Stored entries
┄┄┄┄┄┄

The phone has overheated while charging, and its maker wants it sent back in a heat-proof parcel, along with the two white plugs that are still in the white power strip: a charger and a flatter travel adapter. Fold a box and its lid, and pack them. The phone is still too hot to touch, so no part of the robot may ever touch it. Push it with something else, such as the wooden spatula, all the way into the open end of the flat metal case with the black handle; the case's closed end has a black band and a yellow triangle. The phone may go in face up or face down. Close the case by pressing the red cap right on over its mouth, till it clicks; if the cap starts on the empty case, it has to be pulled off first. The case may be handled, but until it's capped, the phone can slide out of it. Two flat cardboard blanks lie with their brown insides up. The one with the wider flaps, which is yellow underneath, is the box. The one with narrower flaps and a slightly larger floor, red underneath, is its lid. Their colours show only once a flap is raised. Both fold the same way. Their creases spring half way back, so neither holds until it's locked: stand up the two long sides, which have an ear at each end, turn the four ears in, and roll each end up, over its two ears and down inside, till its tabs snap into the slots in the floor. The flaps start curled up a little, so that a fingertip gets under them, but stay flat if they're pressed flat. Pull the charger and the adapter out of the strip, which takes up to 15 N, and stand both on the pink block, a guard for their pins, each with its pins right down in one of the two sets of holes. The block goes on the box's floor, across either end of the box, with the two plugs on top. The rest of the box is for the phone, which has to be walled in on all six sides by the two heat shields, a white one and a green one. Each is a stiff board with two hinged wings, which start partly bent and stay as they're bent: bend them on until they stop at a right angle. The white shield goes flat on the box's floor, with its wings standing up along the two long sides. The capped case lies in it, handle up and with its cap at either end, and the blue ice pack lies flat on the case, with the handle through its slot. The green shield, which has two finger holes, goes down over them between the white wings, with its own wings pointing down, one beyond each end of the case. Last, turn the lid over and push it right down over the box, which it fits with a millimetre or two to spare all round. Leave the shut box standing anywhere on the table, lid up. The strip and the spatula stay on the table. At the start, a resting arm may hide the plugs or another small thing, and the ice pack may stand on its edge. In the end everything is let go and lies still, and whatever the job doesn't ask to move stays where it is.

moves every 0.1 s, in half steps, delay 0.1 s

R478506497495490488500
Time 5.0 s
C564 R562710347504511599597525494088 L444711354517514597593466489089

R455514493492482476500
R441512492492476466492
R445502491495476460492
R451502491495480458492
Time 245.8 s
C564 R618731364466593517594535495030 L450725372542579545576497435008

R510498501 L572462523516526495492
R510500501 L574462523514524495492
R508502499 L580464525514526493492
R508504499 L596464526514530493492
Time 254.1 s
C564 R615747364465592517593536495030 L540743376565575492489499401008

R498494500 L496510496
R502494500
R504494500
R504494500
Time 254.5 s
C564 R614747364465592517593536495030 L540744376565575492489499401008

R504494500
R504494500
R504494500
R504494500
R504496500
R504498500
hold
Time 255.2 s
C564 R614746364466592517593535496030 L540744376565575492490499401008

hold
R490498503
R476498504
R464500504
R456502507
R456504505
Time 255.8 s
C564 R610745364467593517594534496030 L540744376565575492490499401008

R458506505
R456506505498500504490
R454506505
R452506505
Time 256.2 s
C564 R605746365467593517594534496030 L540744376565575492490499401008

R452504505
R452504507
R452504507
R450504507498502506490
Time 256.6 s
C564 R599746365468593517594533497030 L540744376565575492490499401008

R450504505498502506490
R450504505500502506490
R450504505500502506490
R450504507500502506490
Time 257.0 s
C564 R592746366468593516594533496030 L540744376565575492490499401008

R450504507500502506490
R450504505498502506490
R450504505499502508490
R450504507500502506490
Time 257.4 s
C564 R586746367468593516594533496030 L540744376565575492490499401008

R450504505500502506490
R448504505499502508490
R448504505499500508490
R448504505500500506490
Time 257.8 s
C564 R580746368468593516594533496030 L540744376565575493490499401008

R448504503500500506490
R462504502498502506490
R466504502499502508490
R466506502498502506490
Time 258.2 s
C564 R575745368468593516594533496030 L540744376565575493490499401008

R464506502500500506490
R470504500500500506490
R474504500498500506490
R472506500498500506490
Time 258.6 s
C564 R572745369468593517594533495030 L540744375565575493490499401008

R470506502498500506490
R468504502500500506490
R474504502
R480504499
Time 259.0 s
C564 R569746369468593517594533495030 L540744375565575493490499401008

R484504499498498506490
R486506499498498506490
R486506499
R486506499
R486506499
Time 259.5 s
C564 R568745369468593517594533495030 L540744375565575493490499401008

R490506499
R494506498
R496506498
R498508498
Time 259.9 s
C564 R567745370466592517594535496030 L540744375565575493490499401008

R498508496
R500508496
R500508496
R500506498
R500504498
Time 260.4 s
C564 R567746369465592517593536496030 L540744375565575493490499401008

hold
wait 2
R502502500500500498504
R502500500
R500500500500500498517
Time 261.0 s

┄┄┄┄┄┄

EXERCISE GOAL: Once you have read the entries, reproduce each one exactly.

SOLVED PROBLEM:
The phone has overheated while charging, and its maker wants it sent back in a heat-proof parcel, along with the two white plugs that are still in the white power strip: a charger and a flatter travel adapter. Fold a box and its lid, and pack them. The phone is still too hot to touch, so no part of the robot may ever touch it. Push it with something else, such as the wooden spatula, all the way into the open end of the flat metal case with the black handle; the case's closed end has a black band and a yellow triangle. The phone may go in face up or face down. Close the case by pressing the red cap right on over its mouth, till it clicks; if the cap starts on the empty case, it has to be pulled off first. The case may be handled, but until it's capped, the phone can slide out of it. Two flat cardboard blanks lie with their brown insides up. The one with the wider flaps, which is yellow underneath, is the box. The one with narrower flaps and a slightly larger floor, red underneath, is its lid. Their colours show only once a flap is raised. Both fold the same way. Their creases spring half way back, so neither holds until it's locked: stand up the two long sides, which have an ear at each end, turn the four ears in, and roll each end up, over its two ears and down inside, till its tabs snap into the slots in the floor. The flaps start curled up a little, so that a fingertip gets under them, but stay flat if they're pressed flat. Pull the charger and the adapter out of the strip, which takes up to 15 N, and stand both on the pink block, a guard for their pins, each with its pins right down in one of the two sets of holes. The block goes on the box's floor, across either end of the box, with the two plugs on top. The rest of the box is for the phone, which has to be walled in on all six sides by the two heat shields, a white one and a green one. Each is a stiff board with two hinged wings, which start partly bent and stay as they're bent: bend them on until they stop at a right angle. The white shield goes flat on the box's floor, with its wings standing up along the two long sides. The capped case lies in it, handle up and with its cap at either end, and the blue ice pack lies flat on the case, with the handle through its slot. The green shield, which has two finger holes, goes down over them between the white wings, with its own wings pointing down, one beyond each end of the case. Last, turn the lid over and push it right down over the box, which it fits with a millimetre or two to spare all round. Leave the shut box standing anywhere on the table, lid up. The strip and the spatula stay on the table. At the start, a resting arm may hide the plugs or another small thing, and the ice pack may stand on its edge. In the end everything is let go and lies still, and whatever the job doesn't ask to move stays where it is.

moves every 0.1 s, in half steps, delay 0.1 s

R478506497495490488500
Time 5.0 s
C564 R562710347504511599597525494088 L444711354517514597593466489089

R455514493492482476500
R441512492492476466492
R445502491495476460492
R451502491495480458492
Time 245.8 s
C564 R618731364466593517594535495030 L450725372542579545576497435008

R510498501 L572462523516526495492
R510500501 L574462523514524495492
R508502499 L580464525514526493492
R508504499 L596464526514530493492
Time 254.1 s
C564 R615747364465592517593536495030 L540743376565575492489499401008

R498494500 L496510496
R502494500
R504494500
R504494500
Time 254.5 s
C564 R614747364465592517593536495030 L540744376565575492489499401008

R504494500
R504494500
R504494500
R504494500
R504496500
R504498500
hold
Time 255.2 s
C564 R614746364466592517593535496030 L540744376565575492490499401008

hold
R490498503
R476498504
R464500504
R456502507
R456504505
Time 255.8 s
C564 R610745364467593517594534496030 L540744376565575492490499401008

R458506505
R456506505498500504490
R454506505
R452506505
Time 256.2 s
C564 R605746365467593517594534496030 L540744376565575492490499401008

R452504505
R452504507
R452504507
R450504507498502506490
Time 256.6 s
C564 R599746365468593517594533497030 L540744376565575492490499401008

R450504505498502506490
R450504505500502506490
R450504505500502506490
R450504507500502506490
Time 257.0 s
C564 R592746366468593516594533496030 L540744376565575492490499401008

R450504507500502506490
R450504505498502506490
R450504505499502508490
R450504507500502506490
Time 257.4 s
C564 R586746367468593516594533496030 L540744376565575492490499401008

R450504505500502506490
R448504505499502508490
R448504505499500508490
R448504505500500506490
Time 257.8 s
C564 R580746368468593516594533496030 L540744376565575493490499401008

R448504503500500506490
R462504502498502506490
R466504502499502508490
R466506502498502506490
Time 258.2 s
C564 R575745368468593516594533496030 L540744376565575493490499401008

R464506502500500506490
R470504500500500506490
R474504500498500506490
R472506500498500506490
Time 258.6 s
C564 R572745369468593517594533495030 L540744375565575493490499401008

R470506502498500506490
R468504502500500506490
R474504502
R480504499
Time 259.0 s
C564 R569746369468593517594533495030 L540744375565575493490499401008

R484504499498498506490
R486506499498498506490
R486506499
R486506499
R486506499
Time 259.5 s
C564 R568745369468593517594533495030 L540744375565575493490499401008

R490506499
R494506498
R496506498
R498508498
Time 259.9 s
C564 R567745370466592517594535496030 L540744375565575493490499401008

R498508496
R500508496
R500508496
R500506498
R500504498
Time 260.4 s
C564 R567746369465592517593536496030 L540744375565575493490499401008

hold
wait 2
R502502500500500498504
R502500500
R500500500500500498517
Time 261.0 s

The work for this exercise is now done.